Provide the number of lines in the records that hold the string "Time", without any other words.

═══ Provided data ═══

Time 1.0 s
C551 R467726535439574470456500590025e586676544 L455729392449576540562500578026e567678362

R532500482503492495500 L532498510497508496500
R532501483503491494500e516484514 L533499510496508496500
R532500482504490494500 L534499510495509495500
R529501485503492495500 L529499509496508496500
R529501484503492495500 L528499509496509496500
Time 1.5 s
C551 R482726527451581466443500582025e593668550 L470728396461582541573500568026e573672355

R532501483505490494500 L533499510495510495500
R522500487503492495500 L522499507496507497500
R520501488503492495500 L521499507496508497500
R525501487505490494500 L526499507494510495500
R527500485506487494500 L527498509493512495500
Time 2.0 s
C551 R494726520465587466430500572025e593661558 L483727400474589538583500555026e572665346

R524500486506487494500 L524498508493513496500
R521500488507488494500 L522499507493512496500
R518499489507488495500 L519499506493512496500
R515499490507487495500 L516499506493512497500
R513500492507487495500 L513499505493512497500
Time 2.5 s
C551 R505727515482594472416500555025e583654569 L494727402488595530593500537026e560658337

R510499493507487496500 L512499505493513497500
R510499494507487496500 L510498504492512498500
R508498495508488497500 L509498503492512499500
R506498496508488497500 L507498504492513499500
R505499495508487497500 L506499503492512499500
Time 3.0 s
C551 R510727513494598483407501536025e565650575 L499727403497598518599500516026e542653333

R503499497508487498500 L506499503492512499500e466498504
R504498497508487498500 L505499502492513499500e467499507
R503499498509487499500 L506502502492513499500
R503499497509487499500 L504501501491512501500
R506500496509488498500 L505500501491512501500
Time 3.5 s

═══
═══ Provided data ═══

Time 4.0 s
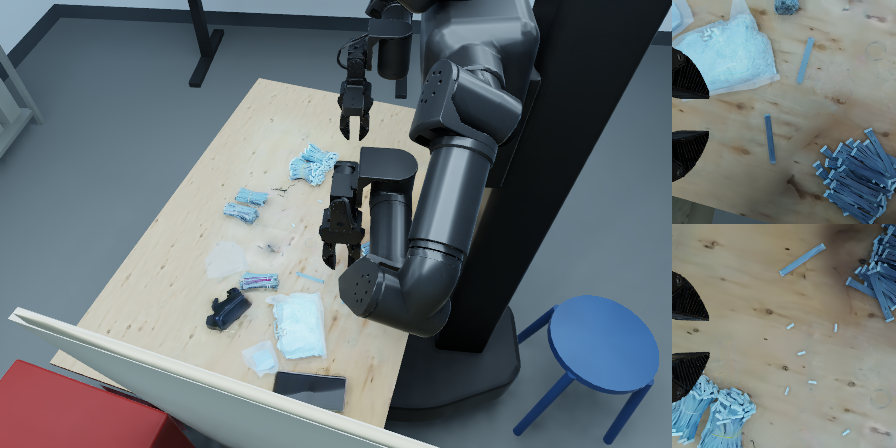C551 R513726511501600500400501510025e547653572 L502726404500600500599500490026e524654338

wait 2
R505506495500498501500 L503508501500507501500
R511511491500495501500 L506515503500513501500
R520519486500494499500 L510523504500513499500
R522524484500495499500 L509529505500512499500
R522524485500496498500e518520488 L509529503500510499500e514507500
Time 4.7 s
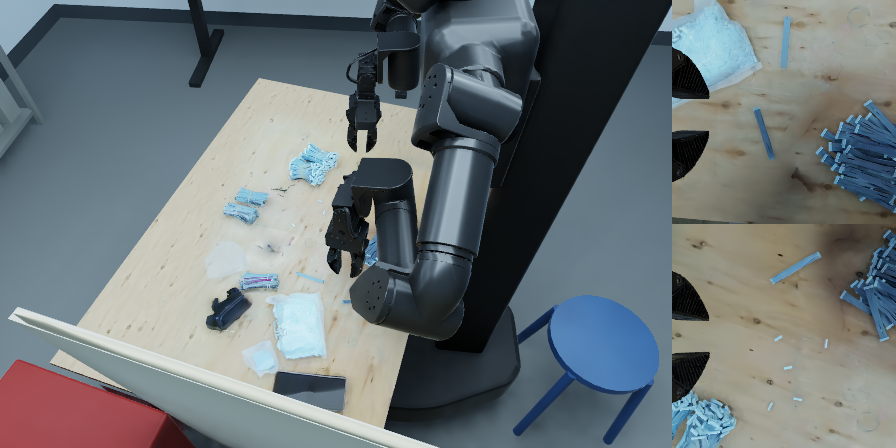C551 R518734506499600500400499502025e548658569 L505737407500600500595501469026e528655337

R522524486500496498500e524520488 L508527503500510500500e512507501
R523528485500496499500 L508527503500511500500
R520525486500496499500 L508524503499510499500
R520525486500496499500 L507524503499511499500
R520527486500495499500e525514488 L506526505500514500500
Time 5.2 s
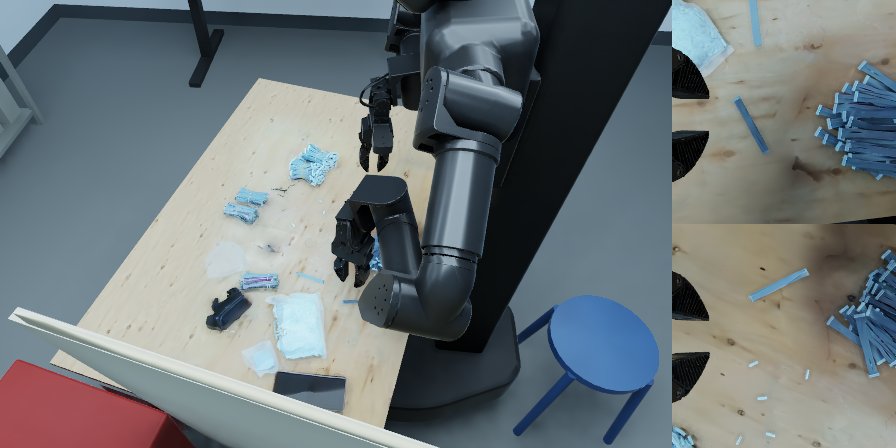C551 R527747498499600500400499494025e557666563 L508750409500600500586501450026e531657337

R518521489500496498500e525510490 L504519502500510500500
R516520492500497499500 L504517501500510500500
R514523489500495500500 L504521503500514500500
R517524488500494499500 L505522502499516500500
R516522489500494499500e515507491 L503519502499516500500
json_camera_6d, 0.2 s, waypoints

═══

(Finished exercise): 9